Deubiquitinating enzymes (DUBs) remove ubiquitin from target proteins and play a critical role in maintaining protein homeostasis. Besides, the upregulation of DUBs is related to cancer progression, which implies these protein families could act as drug targets. UCHL5 is regarded as a marker in multiple cancer. Currently, b-AP15 inhibitor, that specific targeted UCHL5, and USP14, combined with cisplatin treatment has synergistic effects in bladder UC (1). Here, using UCHL5-specific knock-down and overexpression, the authors found it could influence cancer cell growth and migration ability. And, using AKT activator, SC79, and PI3K inhibitor, LY2940002, further confirms UCHL5 could influence AKT-mTOR pathway and its downstream factor, c-Myc. This result is convincing.

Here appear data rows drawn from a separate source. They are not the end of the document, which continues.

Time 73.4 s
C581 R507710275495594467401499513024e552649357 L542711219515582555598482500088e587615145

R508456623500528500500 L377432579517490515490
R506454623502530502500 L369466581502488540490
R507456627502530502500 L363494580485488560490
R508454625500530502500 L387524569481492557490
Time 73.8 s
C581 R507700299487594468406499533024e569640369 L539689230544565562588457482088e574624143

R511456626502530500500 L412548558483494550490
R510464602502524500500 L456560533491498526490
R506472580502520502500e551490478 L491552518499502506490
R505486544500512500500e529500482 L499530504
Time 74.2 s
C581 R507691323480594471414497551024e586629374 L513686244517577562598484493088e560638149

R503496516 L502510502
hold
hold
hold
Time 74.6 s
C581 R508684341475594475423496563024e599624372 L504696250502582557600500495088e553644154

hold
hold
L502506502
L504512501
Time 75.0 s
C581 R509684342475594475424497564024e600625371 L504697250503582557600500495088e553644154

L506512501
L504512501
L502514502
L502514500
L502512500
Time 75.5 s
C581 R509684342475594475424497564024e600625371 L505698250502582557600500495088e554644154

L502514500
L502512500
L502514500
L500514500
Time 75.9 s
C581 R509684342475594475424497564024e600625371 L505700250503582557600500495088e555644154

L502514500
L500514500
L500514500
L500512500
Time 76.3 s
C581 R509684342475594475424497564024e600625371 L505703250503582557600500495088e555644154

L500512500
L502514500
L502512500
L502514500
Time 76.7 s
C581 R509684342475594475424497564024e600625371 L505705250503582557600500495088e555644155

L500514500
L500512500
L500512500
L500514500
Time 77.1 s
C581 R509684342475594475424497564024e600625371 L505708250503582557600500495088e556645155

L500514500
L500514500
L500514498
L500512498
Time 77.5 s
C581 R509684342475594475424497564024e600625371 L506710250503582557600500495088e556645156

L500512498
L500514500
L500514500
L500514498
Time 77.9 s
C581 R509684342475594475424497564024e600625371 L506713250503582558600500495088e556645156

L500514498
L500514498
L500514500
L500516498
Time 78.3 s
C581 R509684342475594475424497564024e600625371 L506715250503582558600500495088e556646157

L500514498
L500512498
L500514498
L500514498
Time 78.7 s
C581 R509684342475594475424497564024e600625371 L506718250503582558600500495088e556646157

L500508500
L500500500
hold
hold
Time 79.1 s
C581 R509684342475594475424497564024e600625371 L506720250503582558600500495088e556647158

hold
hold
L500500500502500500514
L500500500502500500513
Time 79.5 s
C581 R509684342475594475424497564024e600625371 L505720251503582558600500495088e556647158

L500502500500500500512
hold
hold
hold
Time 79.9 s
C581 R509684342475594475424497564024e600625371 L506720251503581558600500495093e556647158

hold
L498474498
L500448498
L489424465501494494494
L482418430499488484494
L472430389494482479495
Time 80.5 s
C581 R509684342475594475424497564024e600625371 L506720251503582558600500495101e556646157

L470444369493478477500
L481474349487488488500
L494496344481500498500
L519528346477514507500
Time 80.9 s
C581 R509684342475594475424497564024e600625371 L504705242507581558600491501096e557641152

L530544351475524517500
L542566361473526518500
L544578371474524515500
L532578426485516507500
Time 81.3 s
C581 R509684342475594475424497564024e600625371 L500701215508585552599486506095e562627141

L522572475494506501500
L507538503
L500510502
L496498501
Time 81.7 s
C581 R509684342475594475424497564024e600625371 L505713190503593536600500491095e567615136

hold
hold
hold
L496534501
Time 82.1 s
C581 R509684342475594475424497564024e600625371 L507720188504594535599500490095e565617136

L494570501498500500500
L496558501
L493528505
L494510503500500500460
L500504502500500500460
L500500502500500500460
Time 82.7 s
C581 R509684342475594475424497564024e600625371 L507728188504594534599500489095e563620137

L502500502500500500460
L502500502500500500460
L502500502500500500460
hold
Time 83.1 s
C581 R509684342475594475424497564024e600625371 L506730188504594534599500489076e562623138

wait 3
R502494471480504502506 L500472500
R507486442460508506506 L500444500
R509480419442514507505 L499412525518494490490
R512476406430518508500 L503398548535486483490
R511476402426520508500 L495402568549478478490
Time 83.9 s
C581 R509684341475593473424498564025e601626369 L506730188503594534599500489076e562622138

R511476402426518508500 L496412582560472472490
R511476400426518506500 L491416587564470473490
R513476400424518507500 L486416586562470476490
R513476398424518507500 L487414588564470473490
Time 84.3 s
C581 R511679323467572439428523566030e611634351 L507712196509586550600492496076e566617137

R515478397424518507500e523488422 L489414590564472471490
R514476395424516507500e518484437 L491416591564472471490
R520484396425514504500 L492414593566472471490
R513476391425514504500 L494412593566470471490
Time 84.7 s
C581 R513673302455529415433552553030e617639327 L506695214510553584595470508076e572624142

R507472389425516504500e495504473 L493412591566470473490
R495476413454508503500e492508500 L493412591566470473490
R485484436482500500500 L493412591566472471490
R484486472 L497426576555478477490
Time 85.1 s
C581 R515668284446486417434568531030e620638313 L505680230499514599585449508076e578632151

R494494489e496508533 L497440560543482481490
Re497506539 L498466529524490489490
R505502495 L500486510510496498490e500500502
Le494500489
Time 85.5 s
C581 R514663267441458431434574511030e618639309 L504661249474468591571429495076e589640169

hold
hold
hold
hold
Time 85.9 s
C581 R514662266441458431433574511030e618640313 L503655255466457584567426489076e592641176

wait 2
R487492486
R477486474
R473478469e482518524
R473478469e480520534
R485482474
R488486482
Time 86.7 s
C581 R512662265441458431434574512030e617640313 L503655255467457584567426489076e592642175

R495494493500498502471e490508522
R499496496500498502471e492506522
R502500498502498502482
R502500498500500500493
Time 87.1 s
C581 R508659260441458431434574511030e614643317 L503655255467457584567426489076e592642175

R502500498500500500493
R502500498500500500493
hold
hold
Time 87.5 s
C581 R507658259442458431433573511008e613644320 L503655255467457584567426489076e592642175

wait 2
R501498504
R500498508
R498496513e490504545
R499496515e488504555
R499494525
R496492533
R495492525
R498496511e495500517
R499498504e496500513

1.       All the western blotting results look great. The panel of p-AKT from T24 cells in Figure 4H need to be replaced or adding quantitation analysis because the shUCHL5-1 knock-down effect is not obvious.

2.       In addition, Chow’s data mentioned that UCHL5 inhibitor could induce ER stress and apoptosis. It could also influence c-Myc and β-catenin expression. That’s like the result of UCHL5 shRNA knockdown. Hence, this report should add to the discussion.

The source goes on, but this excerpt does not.